Publisher: Cambridge University Press
ISBN: 9780521669641
Category : Literary Criticism
Languages : en
Pages : 262
Book Description
The Cambridge Companion to Charles Dickens offers a valuable introduction to Dickens for students and general readers.
Parentage and Inheritance in the Novels of Charles Dickens
Author: Anny Sadrin
Publisher: Cambridge University Press
ISBN: 9780521172325
Category : Literary Criticism
Languages : en
Pages : 190
Book Description
Dickens's plots and the process of succession, based on the inheritance of looks, name and property.

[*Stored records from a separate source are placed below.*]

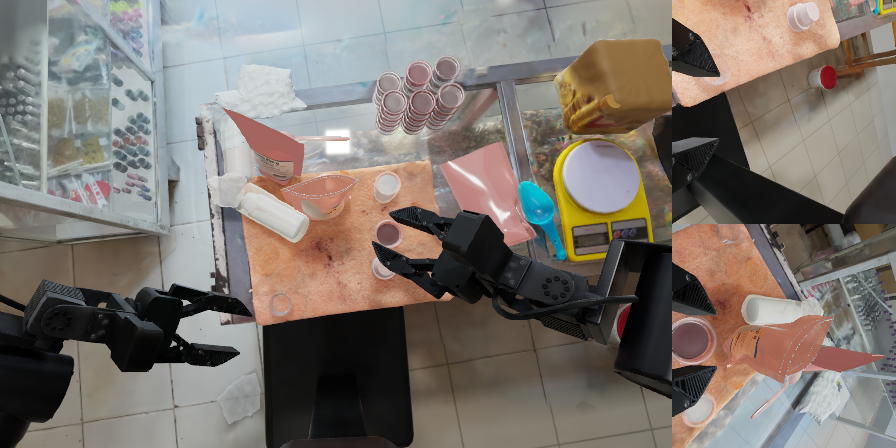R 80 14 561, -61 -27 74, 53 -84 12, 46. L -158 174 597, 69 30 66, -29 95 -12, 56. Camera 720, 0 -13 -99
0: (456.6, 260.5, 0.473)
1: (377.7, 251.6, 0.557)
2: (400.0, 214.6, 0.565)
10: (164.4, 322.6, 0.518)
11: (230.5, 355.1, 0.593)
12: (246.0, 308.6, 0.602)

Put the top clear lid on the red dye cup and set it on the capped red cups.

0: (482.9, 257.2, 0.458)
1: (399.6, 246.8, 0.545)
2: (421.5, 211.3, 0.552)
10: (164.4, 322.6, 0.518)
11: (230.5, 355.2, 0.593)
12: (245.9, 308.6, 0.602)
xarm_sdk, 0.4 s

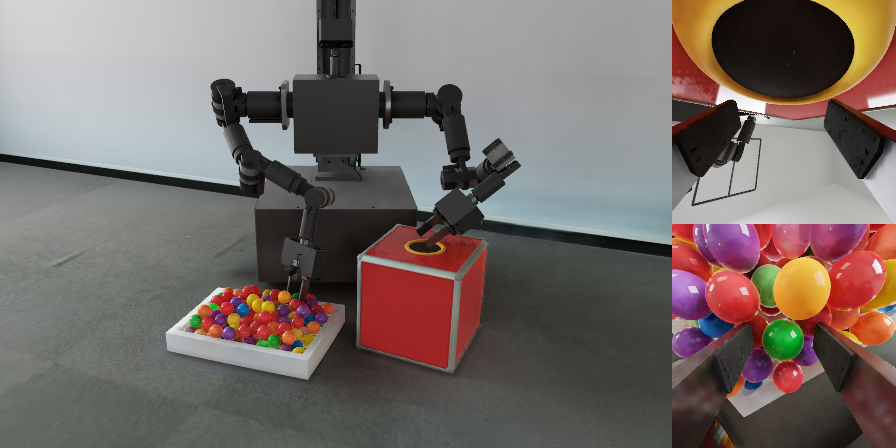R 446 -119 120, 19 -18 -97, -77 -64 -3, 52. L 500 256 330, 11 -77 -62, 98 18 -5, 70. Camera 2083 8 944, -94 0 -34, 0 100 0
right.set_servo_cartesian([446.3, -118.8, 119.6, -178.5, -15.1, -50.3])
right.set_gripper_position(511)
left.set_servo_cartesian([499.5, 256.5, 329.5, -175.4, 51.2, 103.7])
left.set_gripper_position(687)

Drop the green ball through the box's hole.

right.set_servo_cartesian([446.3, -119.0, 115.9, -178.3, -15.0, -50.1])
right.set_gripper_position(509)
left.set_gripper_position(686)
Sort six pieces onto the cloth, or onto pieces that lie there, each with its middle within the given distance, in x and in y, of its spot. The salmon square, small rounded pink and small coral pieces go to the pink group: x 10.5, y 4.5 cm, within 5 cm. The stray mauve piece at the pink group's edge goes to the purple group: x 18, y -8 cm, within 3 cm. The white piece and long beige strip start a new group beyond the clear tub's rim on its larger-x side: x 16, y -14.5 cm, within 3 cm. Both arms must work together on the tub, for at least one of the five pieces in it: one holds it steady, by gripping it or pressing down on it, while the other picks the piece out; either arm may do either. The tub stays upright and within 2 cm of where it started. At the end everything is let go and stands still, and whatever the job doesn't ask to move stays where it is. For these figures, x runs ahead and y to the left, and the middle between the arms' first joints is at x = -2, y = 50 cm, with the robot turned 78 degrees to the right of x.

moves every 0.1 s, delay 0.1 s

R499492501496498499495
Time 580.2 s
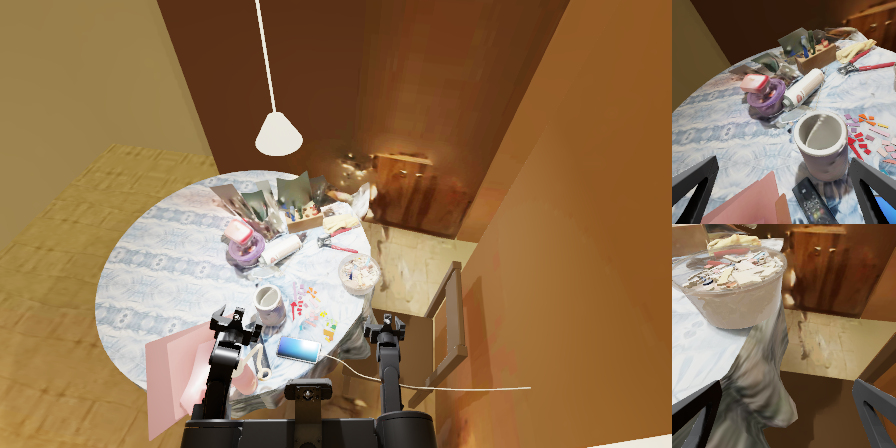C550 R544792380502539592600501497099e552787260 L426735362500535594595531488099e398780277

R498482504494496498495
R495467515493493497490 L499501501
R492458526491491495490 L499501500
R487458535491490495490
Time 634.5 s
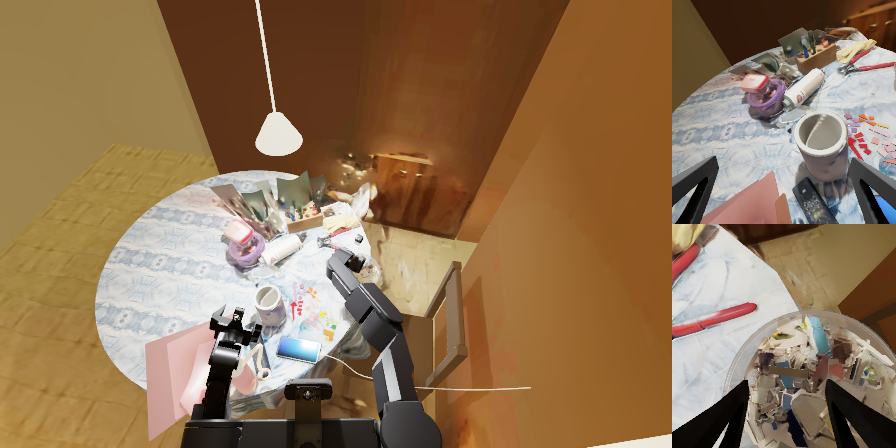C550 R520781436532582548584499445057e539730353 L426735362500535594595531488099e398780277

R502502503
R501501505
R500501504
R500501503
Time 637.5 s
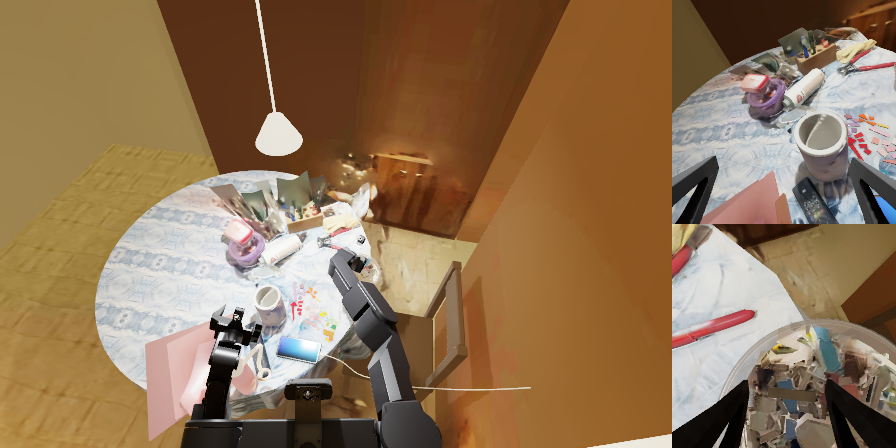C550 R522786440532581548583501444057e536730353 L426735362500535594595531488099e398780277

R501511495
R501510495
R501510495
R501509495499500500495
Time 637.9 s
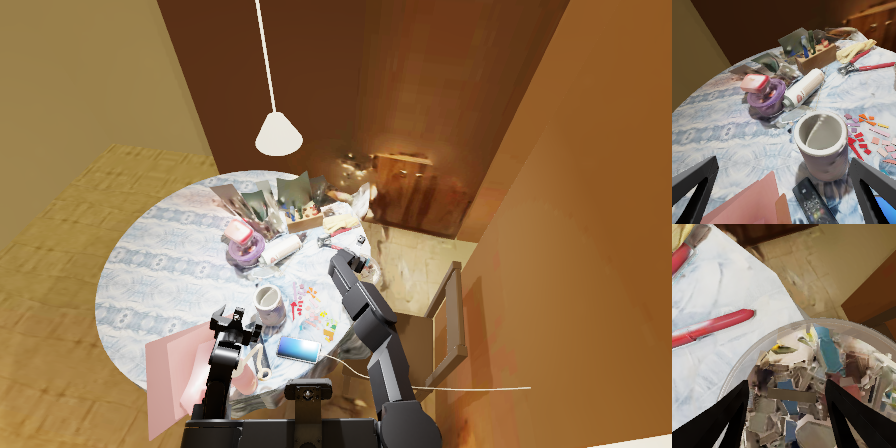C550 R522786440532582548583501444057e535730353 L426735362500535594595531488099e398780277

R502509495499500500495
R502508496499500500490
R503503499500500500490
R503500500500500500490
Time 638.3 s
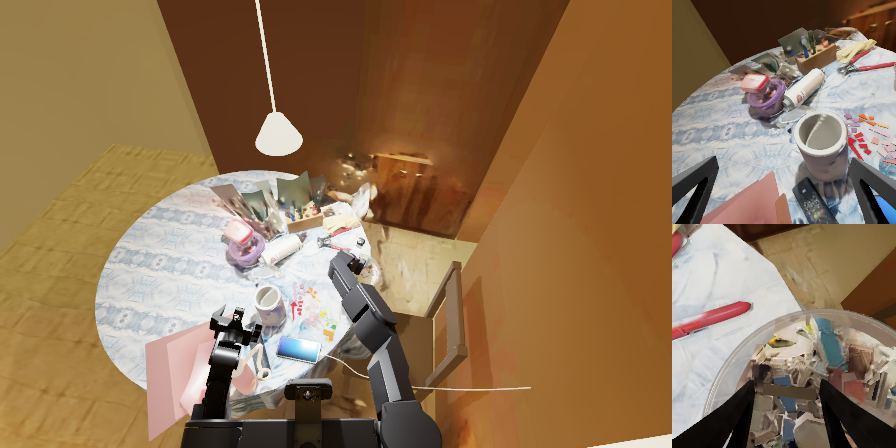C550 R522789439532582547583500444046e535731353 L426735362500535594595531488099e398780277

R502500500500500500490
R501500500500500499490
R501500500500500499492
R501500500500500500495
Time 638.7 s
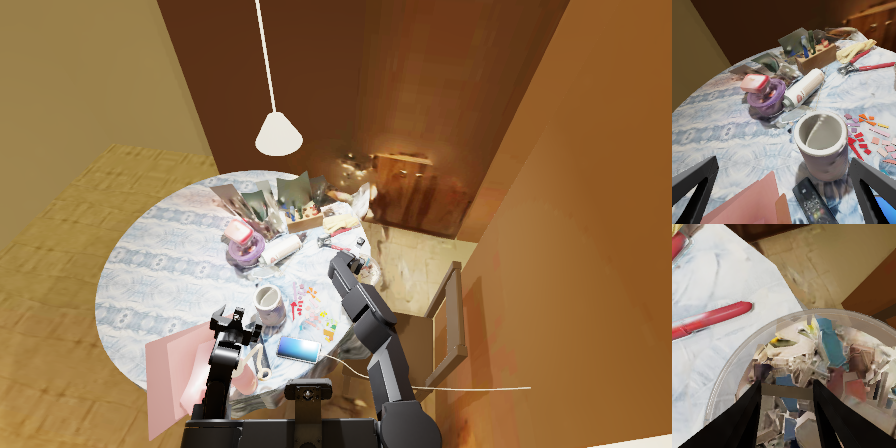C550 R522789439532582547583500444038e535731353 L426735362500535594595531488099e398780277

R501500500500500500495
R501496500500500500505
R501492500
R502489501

Publisher: Cambridge University Press
ISBN: 9780521172325
Category : Literary Criticism
Languages : en
Pages : 190
Book Description
Dickens's plots and the process of succession, based on the inheritance of looks, name and property.
Hard Times
Eos
Author: Małgorzata Pecold
Publisher:
ISBN: 9788360118054
Category :
Languages : en
Pages : 77
Book Description
Publisher:
ISBN: 9788360118054
Category :
Languages : en
Pages : 77
Book Description
Dickens and the Grown-Up Child
Author: M. Andrews
Publisher: Springer
ISBN: 0230377998
Category : Literary Criticism
Languages : en
Pages : 214
Book Description
The child who stops growing, infantile senility, the 'old-fashioned' child, child-wives and child-mothers, the rejuvenated adult - Dickens's writings parade before us a gallery of bizarre hybrids. Dickens and the Grown-up Child focuses on the complicated and unresolved relationship between childhood and adulthood in Dickens's fictional and non-fictional work. In challenging the familiar view that the source of such anomalies lies in Dickens's own childhood experiences, Malcolm Andrews explores the extent to which Dickens was heir to an older cultural debate about primitivism and progressivism, a debate which Dickens adapted to his own preoccupations with the tensions between childhood and maturity. In examining these issues, Malcolm Andrews concentrates on the fiction of Dickens's middle years, particularly David Copperfield, and on some of the journalistic essays.
Publisher: Springer
ISBN: 0230377998
Category : Literary Criticism
Languages : en
Pages : 214
Book Description
The child who stops growing, infantile senility, the 'old-fashioned' child, child-wives and child-mothers, the rejuvenated adult - Dickens's writings parade before us a gallery of bizarre hybrids. Dickens and the Grown-up Child focuses on the complicated and unresolved relationship between childhood and adulthood in Dickens's fictional and non-fictional work. In challenging the familiar view that the source of such anomalies lies in Dickens's own childhood experiences, Malcolm Andrews explores the extent to which Dickens was heir to an older cultural debate about primitivism and progressivism, a debate which Dickens adapted to his own preoccupations with the tensions between childhood and maturity. In examining these issues, Malcolm Andrews concentrates on the fiction of Dickens's middle years, particularly David Copperfield, and on some of the journalistic essays.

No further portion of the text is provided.